Rorate Caeli

On the 33rd Anniversary of the Appointment of Cardinal Ratzinger


In all the maelstrom surrounding the Synod, and with the surprisingly timely publication of Pope Emeritus Benedict XVI’s newest volume of collected works, it seems only fitting to recall the momentous thing that happened on this day 33 years ago. On November 25, 1981, St. John Paul II, knowing a good thing when he saw it, named Joseph Cardinal Ratzinger Prefect of the Congregation for the Doctrine of the Faith, President of the Pontifical Biblical Commission, and President of the International Theological Commission.

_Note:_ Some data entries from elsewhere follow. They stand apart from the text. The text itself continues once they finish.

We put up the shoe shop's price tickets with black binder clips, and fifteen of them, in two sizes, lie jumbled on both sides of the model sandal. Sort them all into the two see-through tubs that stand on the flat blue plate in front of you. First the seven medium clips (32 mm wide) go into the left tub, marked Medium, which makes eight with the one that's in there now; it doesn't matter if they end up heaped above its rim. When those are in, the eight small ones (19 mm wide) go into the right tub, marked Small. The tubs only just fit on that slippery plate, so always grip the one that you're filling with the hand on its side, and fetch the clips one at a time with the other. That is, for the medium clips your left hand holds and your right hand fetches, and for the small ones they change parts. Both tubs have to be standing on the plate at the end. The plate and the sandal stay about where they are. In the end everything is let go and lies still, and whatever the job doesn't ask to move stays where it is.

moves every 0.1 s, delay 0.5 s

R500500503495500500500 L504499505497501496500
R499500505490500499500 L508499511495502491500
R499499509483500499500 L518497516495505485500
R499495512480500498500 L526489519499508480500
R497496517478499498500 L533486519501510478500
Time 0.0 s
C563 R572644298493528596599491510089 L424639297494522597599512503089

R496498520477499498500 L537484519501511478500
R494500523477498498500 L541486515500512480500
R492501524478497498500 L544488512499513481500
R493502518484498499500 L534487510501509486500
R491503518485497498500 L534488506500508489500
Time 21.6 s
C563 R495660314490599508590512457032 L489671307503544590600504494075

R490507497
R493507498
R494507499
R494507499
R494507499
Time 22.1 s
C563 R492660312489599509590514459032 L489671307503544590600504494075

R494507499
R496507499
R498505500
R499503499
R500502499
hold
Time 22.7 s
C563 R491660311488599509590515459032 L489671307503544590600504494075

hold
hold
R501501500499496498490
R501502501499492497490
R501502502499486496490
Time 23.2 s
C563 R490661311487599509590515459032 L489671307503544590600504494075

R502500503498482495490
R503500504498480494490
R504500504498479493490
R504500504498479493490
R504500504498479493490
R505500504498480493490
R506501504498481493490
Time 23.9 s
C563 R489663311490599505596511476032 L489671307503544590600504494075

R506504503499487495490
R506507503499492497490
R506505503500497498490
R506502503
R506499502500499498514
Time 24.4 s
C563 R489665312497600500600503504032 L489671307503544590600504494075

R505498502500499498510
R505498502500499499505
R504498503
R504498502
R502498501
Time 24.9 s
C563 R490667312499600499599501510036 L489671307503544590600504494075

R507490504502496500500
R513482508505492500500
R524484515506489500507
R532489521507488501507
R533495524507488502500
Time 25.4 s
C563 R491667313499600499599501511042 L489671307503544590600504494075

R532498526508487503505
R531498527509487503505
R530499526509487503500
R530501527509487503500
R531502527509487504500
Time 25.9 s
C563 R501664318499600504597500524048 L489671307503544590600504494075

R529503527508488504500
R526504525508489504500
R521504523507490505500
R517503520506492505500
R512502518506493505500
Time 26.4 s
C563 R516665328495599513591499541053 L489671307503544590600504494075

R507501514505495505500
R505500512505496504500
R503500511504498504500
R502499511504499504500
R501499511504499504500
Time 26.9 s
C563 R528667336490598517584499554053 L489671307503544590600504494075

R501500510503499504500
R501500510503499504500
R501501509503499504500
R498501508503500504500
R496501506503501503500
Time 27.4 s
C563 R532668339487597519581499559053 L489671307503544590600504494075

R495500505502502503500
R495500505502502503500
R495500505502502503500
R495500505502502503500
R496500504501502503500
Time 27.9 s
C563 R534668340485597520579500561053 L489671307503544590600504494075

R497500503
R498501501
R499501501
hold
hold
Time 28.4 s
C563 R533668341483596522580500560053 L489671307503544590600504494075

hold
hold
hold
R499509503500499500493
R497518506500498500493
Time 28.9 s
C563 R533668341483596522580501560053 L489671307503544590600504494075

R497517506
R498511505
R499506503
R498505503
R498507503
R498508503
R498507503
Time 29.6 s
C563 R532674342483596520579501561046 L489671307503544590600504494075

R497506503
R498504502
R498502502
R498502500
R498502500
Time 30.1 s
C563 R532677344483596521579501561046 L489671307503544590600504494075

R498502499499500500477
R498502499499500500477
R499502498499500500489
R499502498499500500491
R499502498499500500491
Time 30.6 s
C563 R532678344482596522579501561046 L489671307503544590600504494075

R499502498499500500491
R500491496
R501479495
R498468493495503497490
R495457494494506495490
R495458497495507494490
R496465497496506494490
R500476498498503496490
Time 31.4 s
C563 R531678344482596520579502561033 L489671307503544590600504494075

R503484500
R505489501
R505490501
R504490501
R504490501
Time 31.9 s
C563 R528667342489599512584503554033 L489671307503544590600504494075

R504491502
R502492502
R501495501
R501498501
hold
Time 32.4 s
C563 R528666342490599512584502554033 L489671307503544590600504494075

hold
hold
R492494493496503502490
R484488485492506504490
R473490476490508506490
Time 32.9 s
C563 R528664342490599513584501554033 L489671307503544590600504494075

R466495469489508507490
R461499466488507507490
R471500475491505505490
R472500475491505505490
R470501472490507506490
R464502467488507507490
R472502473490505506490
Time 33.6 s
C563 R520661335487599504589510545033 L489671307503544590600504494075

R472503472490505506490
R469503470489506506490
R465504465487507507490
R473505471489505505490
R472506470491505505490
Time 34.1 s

As we all know, in 1972 Ratzinger wrote an essay in which, after he accurately summarized the massive scriptural and traditional basis for the non-admission of the civilly remarried to communion, nevertheless toyed with a rudimentary version of the Kasper thesis. But, like any responsible theologian who matures in his thinking, Ratzinger distanced himself from this early essay more and more as time went on. And in this new volume, he rewrote the essay, altogether removing the material he had come to see as false, unworthy, and dangerously manipulable.

After the promulgation of Familiaris consortio by John Paul II, Ratzinger distanced himself from his early suggestion whenever this embarrassing essay was brought up. For example, in 1991, he said that what he had written "formed part of a suggestion (Vorschlag) I made as a theologian in 1972. Their implementation in pastoral practice would of course necessarily depend on their corroboration by an official act of the magisterium to whose judgment I would submit. . . . Now, the magisterium subsequently spoke decisively on this question in the person of the present Holy Father in Familiaris Consortio."

And again in 1996, in Salt of the Earth, when asked "Is discussion of this question [of reception of Communion by the divorced and remarried] still open, or is it already decided and settled once and for all?," Cardinal Ratzinger replied:

As a matter of principle it is decided, but of course factual questions, individual questions, are always possible. For example, perhaps in the future there could also be an extrajudicial determination that the first marriage was invalid. This could perhaps also be ascertained locally by experienced pastors. Such juridical developments, which can make things less complicated, are conceivable. But the principle that marriage is indissoluble and that someone who has left the valid marriage of his life, the sacrament, and entered into another marriage cannot communicate, does in fact as such hold definitively.

In this latest astute, mild-mannered, and intellectually responsible action, the Pope Emeritus displays once again that while his authority of office is gone, his mind is as sharp and clear as ever.